难得有这样温和的泉水,顾安阮都没能有像今晚这样舒舒服服地泡过一次澡。
陆淮年背对着顾安阮,听到水流声,他顿感得浑身血液。
随着顾安阮掌心撩拨的泉水,陆淮年也感受到了血管里血液在沸腾。
很快,顾安阮洗好,并穿好了衣服,她没有绾头发,陆淮年仍旧背对着顾安阮,不敢去看她。
此时一个声音告诉她外面的沙尘暴已经停止,需要把陆德华和陆淮年带出空间。
面前的画面,已经恢复到他们迷路前的地方。
顾安阮披散着头发,陆淮年将陆德华找了块空地放下,他解开大衣,蒙住了顾安阮的脑袋。
此时耳旁传来一阵马蹄声。
这里是S城与京城的交汇口。
现在是后半夜,本就是一片荒芜的地带。
刚刚又经历沙暴,方圆百里除了他们三个并无其他人。
“你干嘛蒙住我?”顾安阮没好气地问道。
“嘘。”
陆淮年在英挺的鼻翼间,竖起食指。
听着这些马蹄,倒像是来了一群人。
陆淮年没有猜错,来得差不多约莫十几个人,借着月色,将陆淮年他们三个人围住。
为首的男人是个秃头,名字叫刘富贵。
早年这伙人在山里扎根,还建立了一个霹雳寨。
自从寨子被大营一锅端了以后,之前大当家的权力就移交到这刘富贵身上。
最近两年,他们一伙人流窜到这荒地,时常借着黑天专截那些路人。
“去。搜刮搜刮。这三人身上,有啥值钱的玩意么?”刘富贵吩咐着底下的小虎。
被吩咐的那小贼,平日机灵得很。
先前同民兵斗智斗勇,也有过几次占上风。因此刘富贵聘小虎为寨子里的师爷。
虽然大当家已经过世,底下的兄弟也不比往日,但他们寨子里的江湖门道还在被延续。
“中。”小虎作揖道。
只见他招呼几个得力精壮的青年,向顾安阮他们走去。
此时的陆德华,幽幽地睁开了眼睛,心想刚刚什么温泉,铁定是沙暴冲昏了头,看到的都是幻觉。
“淮年。”陆德华抬眉,理清思路,望着面前几个围着头巾的男人,对身旁的陆淮年低语,“这帮人怕不是什么善茬。”

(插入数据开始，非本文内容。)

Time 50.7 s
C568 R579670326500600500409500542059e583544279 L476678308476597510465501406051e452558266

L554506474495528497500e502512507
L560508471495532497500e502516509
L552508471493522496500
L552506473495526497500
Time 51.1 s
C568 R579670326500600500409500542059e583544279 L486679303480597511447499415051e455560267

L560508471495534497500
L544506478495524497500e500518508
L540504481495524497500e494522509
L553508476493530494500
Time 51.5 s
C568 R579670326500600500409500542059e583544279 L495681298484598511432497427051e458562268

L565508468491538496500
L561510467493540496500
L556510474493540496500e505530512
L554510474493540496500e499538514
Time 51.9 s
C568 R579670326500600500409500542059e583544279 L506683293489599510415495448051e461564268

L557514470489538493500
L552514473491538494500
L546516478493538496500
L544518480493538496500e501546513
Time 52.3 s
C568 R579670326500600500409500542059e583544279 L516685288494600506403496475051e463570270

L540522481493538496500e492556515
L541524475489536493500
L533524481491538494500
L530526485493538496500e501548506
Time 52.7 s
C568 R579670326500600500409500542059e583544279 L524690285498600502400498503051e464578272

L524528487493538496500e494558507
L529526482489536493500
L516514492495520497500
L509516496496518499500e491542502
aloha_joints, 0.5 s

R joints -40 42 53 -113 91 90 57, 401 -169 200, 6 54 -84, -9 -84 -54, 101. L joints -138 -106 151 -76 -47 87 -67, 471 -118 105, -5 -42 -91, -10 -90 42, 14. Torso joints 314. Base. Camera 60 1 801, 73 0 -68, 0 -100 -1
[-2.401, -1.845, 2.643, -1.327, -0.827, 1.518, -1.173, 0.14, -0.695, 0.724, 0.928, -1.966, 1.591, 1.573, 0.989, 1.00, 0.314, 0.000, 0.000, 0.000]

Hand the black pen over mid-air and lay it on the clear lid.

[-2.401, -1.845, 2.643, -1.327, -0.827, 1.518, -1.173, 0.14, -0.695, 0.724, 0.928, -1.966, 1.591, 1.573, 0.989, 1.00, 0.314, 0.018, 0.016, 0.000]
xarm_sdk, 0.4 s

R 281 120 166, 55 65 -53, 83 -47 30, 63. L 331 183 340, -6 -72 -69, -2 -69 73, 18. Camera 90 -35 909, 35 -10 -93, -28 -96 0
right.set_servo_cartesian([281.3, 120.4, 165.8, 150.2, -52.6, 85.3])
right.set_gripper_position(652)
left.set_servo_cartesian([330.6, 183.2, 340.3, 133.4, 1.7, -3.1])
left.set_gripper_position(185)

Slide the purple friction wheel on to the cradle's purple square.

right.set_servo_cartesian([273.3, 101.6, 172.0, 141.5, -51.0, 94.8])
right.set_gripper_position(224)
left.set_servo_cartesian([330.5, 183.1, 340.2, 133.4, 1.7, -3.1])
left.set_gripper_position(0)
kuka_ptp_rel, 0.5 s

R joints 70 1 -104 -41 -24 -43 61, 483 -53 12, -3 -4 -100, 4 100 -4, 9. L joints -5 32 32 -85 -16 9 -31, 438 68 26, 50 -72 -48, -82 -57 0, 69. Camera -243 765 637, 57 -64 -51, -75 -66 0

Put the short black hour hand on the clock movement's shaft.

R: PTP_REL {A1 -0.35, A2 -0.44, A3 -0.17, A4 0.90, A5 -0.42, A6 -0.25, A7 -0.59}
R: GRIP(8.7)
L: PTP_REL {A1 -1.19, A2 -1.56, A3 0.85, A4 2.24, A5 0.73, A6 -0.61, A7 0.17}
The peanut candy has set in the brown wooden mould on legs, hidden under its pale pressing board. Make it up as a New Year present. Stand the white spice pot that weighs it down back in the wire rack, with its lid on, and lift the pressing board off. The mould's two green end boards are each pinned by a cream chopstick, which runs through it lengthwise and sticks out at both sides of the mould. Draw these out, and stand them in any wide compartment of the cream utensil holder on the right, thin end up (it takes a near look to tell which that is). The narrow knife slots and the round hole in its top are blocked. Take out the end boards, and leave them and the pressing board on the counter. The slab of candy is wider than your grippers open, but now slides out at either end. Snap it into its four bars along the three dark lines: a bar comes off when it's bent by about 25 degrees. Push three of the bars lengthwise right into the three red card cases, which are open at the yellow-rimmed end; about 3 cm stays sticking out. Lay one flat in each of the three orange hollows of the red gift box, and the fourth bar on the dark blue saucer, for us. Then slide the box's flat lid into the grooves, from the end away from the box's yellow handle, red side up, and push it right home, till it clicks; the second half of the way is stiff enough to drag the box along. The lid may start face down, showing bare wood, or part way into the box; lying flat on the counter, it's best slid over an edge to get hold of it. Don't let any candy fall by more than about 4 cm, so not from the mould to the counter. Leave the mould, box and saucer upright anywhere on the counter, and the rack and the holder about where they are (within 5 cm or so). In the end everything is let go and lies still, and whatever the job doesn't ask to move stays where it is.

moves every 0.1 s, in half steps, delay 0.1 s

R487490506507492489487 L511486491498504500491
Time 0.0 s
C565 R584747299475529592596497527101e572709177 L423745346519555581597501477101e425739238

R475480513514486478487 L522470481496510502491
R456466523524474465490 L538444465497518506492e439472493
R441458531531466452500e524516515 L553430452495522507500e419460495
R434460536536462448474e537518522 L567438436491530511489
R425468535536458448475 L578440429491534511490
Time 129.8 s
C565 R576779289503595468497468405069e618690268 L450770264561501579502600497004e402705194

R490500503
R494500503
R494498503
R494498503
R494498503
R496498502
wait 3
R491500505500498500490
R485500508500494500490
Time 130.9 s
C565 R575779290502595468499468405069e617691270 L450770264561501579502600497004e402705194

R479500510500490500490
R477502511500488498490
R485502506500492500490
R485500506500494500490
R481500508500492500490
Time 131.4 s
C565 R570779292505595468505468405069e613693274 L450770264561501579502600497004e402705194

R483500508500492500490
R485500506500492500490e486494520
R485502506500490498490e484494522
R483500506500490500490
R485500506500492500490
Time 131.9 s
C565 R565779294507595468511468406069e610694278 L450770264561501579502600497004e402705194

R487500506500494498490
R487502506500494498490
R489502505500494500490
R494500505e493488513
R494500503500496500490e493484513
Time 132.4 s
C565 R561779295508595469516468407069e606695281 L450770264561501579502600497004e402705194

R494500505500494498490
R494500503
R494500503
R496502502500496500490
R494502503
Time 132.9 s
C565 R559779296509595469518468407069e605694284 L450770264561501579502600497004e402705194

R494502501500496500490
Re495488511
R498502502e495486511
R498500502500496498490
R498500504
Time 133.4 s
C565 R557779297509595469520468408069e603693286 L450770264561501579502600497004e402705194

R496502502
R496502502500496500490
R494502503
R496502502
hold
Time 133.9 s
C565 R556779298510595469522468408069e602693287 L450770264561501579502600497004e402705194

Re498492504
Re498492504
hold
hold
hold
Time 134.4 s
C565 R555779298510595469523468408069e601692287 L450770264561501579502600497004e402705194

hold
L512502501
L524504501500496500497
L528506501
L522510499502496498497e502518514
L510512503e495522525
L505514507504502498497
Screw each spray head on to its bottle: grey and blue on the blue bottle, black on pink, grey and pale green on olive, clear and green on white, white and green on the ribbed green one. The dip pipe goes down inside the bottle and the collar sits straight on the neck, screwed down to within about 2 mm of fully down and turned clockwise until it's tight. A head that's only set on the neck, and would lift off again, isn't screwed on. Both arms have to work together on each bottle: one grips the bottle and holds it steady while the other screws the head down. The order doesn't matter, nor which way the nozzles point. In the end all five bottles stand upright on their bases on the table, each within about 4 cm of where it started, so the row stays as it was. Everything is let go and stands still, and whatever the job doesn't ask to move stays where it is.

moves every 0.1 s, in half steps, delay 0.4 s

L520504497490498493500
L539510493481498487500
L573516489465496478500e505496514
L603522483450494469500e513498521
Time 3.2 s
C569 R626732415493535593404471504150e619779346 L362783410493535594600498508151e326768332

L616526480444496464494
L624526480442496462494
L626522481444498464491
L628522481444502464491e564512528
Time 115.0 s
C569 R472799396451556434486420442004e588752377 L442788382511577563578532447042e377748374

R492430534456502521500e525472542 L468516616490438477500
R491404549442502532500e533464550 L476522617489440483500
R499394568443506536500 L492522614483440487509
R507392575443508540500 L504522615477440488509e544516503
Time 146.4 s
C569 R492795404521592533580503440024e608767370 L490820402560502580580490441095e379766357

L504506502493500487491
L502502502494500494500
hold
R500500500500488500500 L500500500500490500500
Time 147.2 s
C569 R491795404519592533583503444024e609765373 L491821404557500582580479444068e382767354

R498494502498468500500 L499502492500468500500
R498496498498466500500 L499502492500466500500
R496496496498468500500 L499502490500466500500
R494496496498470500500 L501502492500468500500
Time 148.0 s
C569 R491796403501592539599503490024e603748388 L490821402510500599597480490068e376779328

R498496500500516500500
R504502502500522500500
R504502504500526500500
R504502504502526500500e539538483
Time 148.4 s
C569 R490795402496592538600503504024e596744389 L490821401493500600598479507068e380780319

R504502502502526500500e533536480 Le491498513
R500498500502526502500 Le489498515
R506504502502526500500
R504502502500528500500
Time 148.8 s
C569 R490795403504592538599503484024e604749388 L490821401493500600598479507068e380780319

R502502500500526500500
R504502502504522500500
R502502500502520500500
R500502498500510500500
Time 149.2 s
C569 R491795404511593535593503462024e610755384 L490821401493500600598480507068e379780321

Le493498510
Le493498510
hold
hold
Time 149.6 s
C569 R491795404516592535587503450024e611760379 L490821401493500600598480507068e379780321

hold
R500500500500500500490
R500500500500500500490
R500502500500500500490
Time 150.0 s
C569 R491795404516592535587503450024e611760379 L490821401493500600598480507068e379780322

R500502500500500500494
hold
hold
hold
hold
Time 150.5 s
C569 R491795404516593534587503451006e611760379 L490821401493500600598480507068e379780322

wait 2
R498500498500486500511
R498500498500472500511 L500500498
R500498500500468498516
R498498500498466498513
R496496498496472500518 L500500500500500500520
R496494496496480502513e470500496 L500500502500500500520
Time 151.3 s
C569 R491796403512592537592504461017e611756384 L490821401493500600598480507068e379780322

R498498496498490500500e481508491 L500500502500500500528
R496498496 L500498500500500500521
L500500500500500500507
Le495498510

陆淮年将蒙着脑袋的顾安阮护在身后,他回应着陆德华:“爸。待会儿,见机行事。”
陆德华点头。
对方人数众多,若是贸然行动的话,肯定是对他们不利的。
因为天黑,方才又遭遇沙暴。
所以小虎没看清具体几个人,就对着陆淮年嚷嚷:“把你们身上值钱的家伙什,都给爷爷掏出来!”
被蒙住脑袋的顾安阮一愣,难不成他们遇见了土匪?!
小虎能被那帮人叫做活诸葛,自然有几分聪明。
身后的刘富贵显然不耐烦,他走上岸前:“虎儿。劫个东西,废话那么多干嘛?”
小虎被刘富贵扇了一个耳光,他跪在地上,“刘爷饶命!刘爷饶命!”
刘富贵瞧着小虎就心烦,找了个人将他直接拖了下去,嘴里还絮叨着:“这文人说话,就是容易犯稠。”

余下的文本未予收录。